Tausende auf den Straßen Israels Erneut Massenproteste gegen Justizreform
Tausende Menschen haben in Israel erneut gegen die umstrittene Justizreform der rechts-religiösen Regierung protestiert. Im Zentrum Tel Avivs zogen sie den elften Samstag in Folge durch die Straßen - auch in anderen Städten gab es Proteste.
In Israel haben am elften Wochenende in Folge Tausende Menschen gegen die geplante Justizreform demonstriert. Sie zogen mit israelischen Flaggen und Protestschildern etwa durch die Straßen von Tel Aviv. Dabei schwenkten sie die israelische Flagge und Regenbogenfahnen und blockierten den Verkehr und riefen Slogans wie "Rettet die Demokratie!".
Nach Angaben von israelischen Medien gingen Menschen in mehr als 100 Städten auf die Straße - auch in Haifa und Jerusalem.
Sie alle werfen der Regierung aus Konservativen, religiösen Fundamentalisten und rechten Nationalisten vor, mit einer umstrittenen Justizreform die demokratische Kontrolle von Ministern durch die Gerichte zu gefährden. Daher stehe die Zukunft der israelischen Demokratie auf dem Spiel.
Politik soll mehr Einfluss in Justiz bekommen
Durch die geplante Reform soll es dem Parlament künftig unter anderem möglich sein, mit einfacher Mehrheit Entscheidungen des Höchsten Gerichts aufzuheben. Außerdem soll die Politik mehr Einfluss bei der Ernennung von Richtern erhalten. Die Koalition will noch bis Ende des Monats Kernelemente der kontroversen Reform im Schnellverfahren durchsetzen. Kritiker sehen die Gewaltenteilung als Pfeiler der Demokratie in Gefahr und warnen vor einer gefährlichen Staatskrise.
Auf der anderen Seite wirft die Likud-Partei von Ministerpräsident Benjamin Netanyahu dem Obersten Gerichtshof vor, von linksgerichteten Richtern dominiert zu werden, die sich aus politischen Gründen in Bereiche einmischen, die nicht in ihre Zuständigkeit fallen. Und auch persönliche Motive könnten eine Rolle spielen: Gegen Netanyahu selbst läuft aktuell ein Prozess wegen Korruptionsvorwürfen.

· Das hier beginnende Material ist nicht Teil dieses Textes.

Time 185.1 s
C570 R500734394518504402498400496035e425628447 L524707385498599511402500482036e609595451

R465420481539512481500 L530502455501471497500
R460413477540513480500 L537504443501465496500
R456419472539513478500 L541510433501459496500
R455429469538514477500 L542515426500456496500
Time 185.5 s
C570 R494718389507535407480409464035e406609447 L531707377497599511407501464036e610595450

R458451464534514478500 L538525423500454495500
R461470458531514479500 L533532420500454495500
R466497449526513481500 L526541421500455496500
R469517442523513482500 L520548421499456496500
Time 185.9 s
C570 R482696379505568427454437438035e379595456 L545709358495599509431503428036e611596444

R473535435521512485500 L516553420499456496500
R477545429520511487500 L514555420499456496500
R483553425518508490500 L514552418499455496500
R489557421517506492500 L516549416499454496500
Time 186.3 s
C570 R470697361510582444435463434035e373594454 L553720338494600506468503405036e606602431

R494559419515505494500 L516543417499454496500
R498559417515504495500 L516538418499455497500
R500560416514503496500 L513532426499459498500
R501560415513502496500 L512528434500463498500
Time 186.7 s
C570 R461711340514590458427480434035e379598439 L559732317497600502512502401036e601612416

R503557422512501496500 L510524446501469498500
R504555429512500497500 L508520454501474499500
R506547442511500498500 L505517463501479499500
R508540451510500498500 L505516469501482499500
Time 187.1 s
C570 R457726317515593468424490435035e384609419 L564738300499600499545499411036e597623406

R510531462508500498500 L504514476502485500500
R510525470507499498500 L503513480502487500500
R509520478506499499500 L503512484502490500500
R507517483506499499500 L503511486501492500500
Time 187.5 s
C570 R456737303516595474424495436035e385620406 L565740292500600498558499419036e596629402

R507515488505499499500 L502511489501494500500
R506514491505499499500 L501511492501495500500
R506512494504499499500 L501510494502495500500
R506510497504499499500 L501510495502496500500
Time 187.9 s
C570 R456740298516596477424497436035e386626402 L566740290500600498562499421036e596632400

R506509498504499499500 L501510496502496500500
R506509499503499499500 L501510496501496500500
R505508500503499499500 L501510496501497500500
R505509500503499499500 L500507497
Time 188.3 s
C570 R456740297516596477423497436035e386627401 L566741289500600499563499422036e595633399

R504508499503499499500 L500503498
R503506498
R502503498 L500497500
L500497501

Alternative bereits abgelehnt
Staatspräsident Isaac Herzog hat für eine Verschiebung der Reform plädiert und zuletzt einen eigenen Plan vorgelegt. Dieser war von Netanyahu aber abgelehnt worden. Am Donnerstag hatte sich Bundeskanzler Olaf Scholz auf einer Pressekonferenz mit Netanyahu in Berlin besorgt über das Vorhaben geäußert.
Die Protestbewegung ist eine der größten in der Geschichte Israels und umfasst breite Gesellschaftsteile. Auch aus der Armee kommt vermehrt Widerstand. Hunderte Eliteoffiziere aus der Militärreserve kündigten etwa an, sich ab Sonntag nicht mehr zum Dienst zu melden.
Netanyahu forderte die Militärführung auf, den Protest der Reservisten zu unterbinden. "Ich erwarte vom Generalstabschef und den Leitern der Abteilungen der Sicherheitsabteilungen, aggressiv die Dienstverweigerung zu bekämpfen", erklärte er. "Es gibt im öffentlichen Diskurs keinen Raum für die Verweigerung des Dienstes. Ein Staat, der zu existieren wünscht, kann solche Phänomene nicht tolerieren und wir werden das auch nicht."
In Israel gilt es als ein Tabu, den Militärdienst zu verweigern. Dass sich dem Protest nun Reserveoffiziere anschlossen, zeigt auch, wie tief die geplante Justizreform das Land spaltet. "Wir fürchten, dass es einen Verstoß gegen unseren Eid, unser Gewissen und unseren Auftrag wäre, Militärbefehlen nachzukommen", schrieben Offiziere in einem offenen Brief zur Begründung ihres Protests.